STEP3: Converting JSON to Two-Dimensional
This is the main theme of this post. We use a recursive function to obtain key-value pairs from the acquired JSON. conv_to_2d
is the function we wrote this time. Since conv_to_2d
acts as a generator function, it can obtain key-value pairs sequentially, so we generate a dictionary record using dictionary comprehension. A recursive function refers to a process where function A calls itself (function A).
Reasons for Using Recursive Function
The reason for using a recursive function this time is that, considering the use of other JSON data, the amount of data is unknown, and the level of nesting is unknown, we want to assume that it can be converted as long as it is in the correct JSON format. In that case, it is necessary to handle N-level nesting, and the recursive function is the optimal method to achieve that processing.
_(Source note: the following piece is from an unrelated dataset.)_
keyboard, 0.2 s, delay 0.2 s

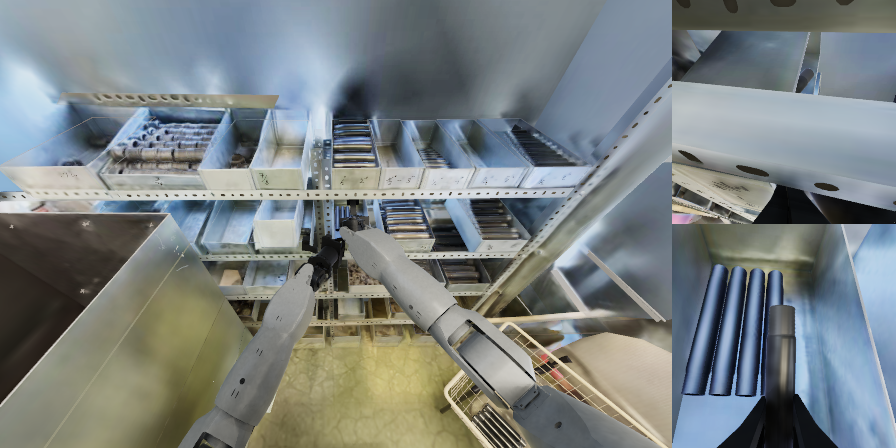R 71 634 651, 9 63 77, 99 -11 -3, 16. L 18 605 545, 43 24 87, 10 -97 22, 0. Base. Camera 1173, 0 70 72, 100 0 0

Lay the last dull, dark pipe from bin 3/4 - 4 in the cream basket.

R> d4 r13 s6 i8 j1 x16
Stopping Condition for Recursive Function
Since the conv_to_2d function calls itself, if executed unconditionally, conv_to_2d will be called infinitely and the process will not end (resulting in an error). Therefore, we need some condition to stop the function, and in this case, the stopping condition is until there are no more JSON values to read. I wrote it without using return, waiting for all values to be returned while yielding them, as it seems to make the process flow simpler.
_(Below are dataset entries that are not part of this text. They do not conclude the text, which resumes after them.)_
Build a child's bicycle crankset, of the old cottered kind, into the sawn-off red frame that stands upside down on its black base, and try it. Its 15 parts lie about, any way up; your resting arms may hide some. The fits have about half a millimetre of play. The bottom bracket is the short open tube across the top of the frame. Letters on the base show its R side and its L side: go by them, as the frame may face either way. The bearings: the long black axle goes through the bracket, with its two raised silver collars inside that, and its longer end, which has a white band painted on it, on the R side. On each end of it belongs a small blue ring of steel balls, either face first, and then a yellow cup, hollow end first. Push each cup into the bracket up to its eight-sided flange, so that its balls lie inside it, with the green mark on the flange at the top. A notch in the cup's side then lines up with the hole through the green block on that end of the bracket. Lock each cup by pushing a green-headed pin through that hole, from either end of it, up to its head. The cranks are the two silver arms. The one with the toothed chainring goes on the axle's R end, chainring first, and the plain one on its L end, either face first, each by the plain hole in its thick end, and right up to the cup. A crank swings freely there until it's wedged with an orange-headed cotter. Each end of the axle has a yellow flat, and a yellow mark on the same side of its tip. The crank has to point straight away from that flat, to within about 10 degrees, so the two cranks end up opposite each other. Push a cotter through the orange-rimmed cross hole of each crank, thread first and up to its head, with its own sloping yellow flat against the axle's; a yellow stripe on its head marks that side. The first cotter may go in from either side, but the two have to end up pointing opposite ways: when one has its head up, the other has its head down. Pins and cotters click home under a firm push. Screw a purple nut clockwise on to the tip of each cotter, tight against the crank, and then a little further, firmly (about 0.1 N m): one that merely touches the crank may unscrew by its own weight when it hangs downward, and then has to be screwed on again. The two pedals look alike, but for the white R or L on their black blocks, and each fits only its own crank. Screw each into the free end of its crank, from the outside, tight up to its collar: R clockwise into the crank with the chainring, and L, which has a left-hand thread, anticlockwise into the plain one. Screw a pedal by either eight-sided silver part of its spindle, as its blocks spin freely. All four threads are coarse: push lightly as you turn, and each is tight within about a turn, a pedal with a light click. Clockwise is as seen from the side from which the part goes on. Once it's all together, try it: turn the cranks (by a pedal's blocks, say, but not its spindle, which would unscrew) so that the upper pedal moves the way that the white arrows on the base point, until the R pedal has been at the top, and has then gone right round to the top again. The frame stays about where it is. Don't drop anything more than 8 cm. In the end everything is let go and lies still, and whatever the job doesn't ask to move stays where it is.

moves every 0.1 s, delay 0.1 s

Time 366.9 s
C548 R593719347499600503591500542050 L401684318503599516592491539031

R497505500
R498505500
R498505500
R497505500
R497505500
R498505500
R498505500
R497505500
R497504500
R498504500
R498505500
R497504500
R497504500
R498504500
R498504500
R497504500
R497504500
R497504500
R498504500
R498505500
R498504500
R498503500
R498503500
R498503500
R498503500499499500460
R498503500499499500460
Arguments and Usage of the Function
Argument | Description |
---|---|
objct | Dictionary-type object |
parent=None | Value of the parent key |
num=None | Index of the list |
The arguments consist of objct to read the dictionary-type object, parent to read the value of the parent key, and num to indicate the index number of the list. When calling the function for the first time, only specify objct as the argument.
Operation
When calling the function, since we are reading the top layer of the dictionary, there is no parent key or list index. Therefore, in the main function, we execute it by specifying only objct. After execution, we use a for loop and items() to break down the dictionary into keys and values and check them individually.
Key
If there is a parent key or index number, we combine the parent information and the child key read in the for loop, separated by ’.’, to express the nested structure.
Value
We branch the processing depending on whether the value is a dictionary, list, string, number, or boolean. If it is a dictionary, we call conv_to_2d
with the key to check the contents of the deeper dictionary layer. This realizes N-level for loop operation. If it is a list, we obtain the list index number using enumerate while checking again whether it is a dictionary or string, etc. We do not consider lists within lists. If there is a dictionary within the list, we recursively call conv_to_2d
with the parent key and index number. When you want to obtain the value of the recursive function as a generator function, add yield from
before the recursive call.
STEP4: Registering the Record
We store the read dictionary record in weather_table
. Although it is a lightweight and small amount of processing, we wait for 1 second to avoid putting a load on the server.
STEP5: Generating and Converting Data Frame
After the for loop finishes, we load weather_table
into Pandas and convert it to a DataFrame. It is structured as a two-dimensional list > dictionary type, and even if the key configurations are different, it can be nicely converted to a table. Once converted to a DataFrame, you can perform filtering or conversion as usual with Pandas, and convert it to any format such as Excel, CSV, TSV, Pickle, or HTML.
Output Image
※Due to data volume constraints, columns are significantly abbreviated.
pinpointLocations.name.0 | pinpointLocations.link.1 | pinpointLocations.name.1 |
---|---|---|
Ōmuta City | Kurume City | |
Nara City | Yamatotakada City | |
Osaka City | Sakai City | |
Kōfu City | Yamanashi City | |
Chiyoda Ward | Chūō Ward | |
Muroran City | Tomakomai City | |
Miyakojima City | Tarama Village | |
Shimonoseki City | Ube City |
Summary
Nested JSON and recursive functions are no longer scary. I hope this helps with analysis and understanding of recursive functions!